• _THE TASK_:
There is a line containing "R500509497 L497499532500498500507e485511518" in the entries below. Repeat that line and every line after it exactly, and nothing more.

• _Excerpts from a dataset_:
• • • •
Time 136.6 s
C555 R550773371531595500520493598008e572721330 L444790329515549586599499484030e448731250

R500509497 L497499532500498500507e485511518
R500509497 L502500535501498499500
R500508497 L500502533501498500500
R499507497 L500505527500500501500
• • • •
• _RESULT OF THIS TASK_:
R500509497 L497499532500498500507e485511518
R500509497 L502500535501498499500
R500508497 L500502533501498500500
R499507497 L500505527500500501500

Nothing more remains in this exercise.